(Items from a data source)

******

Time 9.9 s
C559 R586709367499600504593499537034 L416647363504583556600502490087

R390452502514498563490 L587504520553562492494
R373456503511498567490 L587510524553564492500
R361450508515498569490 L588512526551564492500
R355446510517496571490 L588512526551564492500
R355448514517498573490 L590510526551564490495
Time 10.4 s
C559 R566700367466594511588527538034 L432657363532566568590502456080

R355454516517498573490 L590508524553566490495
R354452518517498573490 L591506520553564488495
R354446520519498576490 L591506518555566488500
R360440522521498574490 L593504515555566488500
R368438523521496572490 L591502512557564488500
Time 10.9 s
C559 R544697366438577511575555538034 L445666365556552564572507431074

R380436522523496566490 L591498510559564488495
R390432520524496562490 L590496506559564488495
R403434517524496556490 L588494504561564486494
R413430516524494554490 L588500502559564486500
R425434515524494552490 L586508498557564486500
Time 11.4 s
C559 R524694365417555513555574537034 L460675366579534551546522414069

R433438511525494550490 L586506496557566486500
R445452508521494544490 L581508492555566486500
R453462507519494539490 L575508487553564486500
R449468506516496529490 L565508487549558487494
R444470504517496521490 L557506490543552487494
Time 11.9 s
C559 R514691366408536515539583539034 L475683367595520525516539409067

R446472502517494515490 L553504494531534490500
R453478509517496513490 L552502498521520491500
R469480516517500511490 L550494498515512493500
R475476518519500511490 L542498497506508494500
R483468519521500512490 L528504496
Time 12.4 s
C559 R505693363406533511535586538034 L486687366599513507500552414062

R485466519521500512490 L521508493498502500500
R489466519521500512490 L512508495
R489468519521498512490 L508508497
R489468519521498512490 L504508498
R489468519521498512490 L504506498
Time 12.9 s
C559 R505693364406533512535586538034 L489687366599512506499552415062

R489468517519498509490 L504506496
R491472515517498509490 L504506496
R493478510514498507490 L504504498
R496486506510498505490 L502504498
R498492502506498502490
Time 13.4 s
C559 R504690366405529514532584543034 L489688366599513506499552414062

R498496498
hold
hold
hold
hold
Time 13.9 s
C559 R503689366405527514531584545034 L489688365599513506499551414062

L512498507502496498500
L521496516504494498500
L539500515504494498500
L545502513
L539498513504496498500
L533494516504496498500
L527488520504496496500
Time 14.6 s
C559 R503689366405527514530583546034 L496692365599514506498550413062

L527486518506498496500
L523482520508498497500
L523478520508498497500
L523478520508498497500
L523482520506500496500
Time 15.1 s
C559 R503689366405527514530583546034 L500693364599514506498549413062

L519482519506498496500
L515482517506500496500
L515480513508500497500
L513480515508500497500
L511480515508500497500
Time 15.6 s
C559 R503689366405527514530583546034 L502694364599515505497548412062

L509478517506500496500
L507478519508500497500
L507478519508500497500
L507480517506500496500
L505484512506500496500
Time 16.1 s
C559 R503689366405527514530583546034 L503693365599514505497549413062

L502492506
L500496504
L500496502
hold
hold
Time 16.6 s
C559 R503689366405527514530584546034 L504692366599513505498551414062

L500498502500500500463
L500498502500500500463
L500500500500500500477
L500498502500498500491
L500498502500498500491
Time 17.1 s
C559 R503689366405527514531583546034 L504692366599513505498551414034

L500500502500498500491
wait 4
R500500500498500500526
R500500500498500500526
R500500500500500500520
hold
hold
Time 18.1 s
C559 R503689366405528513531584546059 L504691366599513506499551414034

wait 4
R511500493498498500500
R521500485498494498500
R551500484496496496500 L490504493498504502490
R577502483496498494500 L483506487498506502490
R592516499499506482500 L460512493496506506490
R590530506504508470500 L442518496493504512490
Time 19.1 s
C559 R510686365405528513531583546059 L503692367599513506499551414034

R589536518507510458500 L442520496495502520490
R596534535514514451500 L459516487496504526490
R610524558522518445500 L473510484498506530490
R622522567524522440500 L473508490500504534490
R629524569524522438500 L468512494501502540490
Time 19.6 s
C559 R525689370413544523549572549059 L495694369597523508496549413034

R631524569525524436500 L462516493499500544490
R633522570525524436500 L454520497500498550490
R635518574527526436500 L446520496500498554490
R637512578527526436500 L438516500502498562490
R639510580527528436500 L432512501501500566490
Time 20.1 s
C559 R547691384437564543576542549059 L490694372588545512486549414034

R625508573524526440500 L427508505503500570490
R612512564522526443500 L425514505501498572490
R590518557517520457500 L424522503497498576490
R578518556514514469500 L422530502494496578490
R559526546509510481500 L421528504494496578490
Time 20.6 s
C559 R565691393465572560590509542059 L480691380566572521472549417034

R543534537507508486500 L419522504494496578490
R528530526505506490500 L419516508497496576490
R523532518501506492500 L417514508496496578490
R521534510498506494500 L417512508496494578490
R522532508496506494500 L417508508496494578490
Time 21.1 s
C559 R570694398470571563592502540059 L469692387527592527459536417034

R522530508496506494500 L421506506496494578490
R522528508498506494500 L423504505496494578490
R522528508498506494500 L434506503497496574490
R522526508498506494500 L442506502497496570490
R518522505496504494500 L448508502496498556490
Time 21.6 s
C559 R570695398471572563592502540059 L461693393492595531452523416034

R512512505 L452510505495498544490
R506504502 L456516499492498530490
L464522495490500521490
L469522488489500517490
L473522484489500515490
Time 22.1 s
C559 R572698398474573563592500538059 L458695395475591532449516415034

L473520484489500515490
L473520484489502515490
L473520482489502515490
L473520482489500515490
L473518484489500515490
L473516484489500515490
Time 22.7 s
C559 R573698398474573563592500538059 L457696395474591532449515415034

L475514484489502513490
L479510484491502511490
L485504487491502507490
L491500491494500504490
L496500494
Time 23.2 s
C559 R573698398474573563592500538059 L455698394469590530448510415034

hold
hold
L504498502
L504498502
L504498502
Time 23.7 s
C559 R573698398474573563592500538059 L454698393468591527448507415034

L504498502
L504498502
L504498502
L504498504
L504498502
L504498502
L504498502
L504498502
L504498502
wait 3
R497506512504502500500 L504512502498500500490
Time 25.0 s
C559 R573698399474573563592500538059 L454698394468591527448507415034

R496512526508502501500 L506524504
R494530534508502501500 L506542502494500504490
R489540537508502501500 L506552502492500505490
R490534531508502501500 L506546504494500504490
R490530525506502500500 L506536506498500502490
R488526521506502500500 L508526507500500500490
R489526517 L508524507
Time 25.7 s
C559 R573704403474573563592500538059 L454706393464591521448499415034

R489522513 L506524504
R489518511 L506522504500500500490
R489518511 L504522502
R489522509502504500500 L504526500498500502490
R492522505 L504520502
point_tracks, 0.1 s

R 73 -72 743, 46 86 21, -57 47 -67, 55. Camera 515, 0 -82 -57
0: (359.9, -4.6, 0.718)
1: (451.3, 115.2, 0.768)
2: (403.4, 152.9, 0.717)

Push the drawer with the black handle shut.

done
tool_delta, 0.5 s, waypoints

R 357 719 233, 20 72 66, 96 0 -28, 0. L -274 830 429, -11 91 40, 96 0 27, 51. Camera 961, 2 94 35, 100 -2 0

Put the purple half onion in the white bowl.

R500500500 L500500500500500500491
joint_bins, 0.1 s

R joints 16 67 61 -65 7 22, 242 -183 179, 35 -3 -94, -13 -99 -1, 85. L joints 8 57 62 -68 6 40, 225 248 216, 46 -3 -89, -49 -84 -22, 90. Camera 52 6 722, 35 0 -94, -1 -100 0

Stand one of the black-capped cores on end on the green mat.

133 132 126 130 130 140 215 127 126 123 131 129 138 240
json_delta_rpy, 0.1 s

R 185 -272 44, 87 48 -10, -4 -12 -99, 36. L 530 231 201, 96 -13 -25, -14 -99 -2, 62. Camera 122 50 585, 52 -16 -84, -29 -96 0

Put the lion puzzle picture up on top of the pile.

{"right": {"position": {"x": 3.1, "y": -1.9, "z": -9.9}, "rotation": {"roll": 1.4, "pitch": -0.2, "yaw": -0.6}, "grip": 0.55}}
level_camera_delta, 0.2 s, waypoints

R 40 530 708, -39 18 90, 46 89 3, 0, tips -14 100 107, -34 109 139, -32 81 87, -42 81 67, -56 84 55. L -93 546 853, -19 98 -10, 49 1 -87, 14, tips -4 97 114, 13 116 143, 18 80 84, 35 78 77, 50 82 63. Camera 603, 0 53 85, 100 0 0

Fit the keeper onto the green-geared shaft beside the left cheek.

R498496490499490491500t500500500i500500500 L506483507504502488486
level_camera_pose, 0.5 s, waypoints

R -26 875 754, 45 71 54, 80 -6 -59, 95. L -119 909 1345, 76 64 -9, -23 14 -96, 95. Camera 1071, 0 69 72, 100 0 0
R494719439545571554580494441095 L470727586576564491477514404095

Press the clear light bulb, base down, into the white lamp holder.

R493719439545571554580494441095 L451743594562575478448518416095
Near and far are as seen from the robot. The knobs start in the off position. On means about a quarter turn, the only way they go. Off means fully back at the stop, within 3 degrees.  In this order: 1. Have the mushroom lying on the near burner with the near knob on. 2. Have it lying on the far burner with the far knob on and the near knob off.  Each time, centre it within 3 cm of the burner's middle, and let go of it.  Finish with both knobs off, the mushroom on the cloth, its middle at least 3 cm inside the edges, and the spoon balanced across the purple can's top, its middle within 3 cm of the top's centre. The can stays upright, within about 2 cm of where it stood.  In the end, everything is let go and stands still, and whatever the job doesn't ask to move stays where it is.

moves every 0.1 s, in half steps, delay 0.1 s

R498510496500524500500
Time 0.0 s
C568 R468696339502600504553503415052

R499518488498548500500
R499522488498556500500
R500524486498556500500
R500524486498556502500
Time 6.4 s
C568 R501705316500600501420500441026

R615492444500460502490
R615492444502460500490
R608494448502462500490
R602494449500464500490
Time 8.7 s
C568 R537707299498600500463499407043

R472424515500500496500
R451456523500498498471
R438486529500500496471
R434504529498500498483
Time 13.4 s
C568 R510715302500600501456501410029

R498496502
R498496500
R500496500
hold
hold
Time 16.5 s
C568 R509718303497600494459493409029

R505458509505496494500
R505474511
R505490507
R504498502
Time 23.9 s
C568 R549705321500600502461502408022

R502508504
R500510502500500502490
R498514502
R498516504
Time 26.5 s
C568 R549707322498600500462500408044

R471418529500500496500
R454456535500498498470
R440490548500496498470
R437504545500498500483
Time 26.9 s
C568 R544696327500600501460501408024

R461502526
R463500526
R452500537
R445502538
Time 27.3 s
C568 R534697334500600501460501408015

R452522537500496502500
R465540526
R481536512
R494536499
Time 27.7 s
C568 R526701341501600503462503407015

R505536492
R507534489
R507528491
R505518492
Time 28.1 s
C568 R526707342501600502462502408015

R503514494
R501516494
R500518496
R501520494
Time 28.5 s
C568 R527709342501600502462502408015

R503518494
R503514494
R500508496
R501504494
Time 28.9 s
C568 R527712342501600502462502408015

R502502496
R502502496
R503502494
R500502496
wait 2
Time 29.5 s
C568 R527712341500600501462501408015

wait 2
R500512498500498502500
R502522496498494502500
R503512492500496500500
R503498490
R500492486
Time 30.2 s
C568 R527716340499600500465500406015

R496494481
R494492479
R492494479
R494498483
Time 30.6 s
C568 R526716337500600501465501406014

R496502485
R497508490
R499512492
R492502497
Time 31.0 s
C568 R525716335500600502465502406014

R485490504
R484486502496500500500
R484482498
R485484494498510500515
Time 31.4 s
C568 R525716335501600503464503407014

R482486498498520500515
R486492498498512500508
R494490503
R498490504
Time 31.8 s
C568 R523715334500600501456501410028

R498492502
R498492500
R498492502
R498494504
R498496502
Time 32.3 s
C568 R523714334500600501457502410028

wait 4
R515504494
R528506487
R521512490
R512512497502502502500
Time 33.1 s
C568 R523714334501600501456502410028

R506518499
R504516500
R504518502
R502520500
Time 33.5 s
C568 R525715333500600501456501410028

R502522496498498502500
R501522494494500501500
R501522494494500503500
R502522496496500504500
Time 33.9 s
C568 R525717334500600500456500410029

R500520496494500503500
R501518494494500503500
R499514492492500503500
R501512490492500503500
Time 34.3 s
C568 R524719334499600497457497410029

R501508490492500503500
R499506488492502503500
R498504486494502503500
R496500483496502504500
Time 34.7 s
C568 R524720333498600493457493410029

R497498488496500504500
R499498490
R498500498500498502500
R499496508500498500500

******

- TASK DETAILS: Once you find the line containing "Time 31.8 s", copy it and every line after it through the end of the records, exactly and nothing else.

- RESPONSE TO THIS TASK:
Time 31.8 s
C568 R523715334500600501456501410028

R498492502
R498492500
R498492502
R498494504
R498496502
Time 32.3 s
C568 R523714334500600501457502410028

wait 4
R515504494
R528506487
R521512490
R512512497502502502500
Time 33.1 s
C568 R523714334501600501456502410028

R506518499
R504516500
R504518502
R502520500
Time 33.5 s
C568 R525715333500600501456501410028

R502522496498498502500
R501522494494500501500
R501522494494500503500
R502522496496500504500
Time 33.9 s
C568 R525717334500600500456500410029

R500520496494500503500
R501518494494500503500
R499514492492500503500
R501512490492500503500
Time 34.3 s
C568 R524719334499600497457497410029

R501508490492500503500
R499506488492502503500
R498504486494502503500
R496500483496502504500
Time 34.7 s
C568 R524720333498600493457493410029

R497498488496500504500
R499498490
R498500498500498502500
R499496508500498500500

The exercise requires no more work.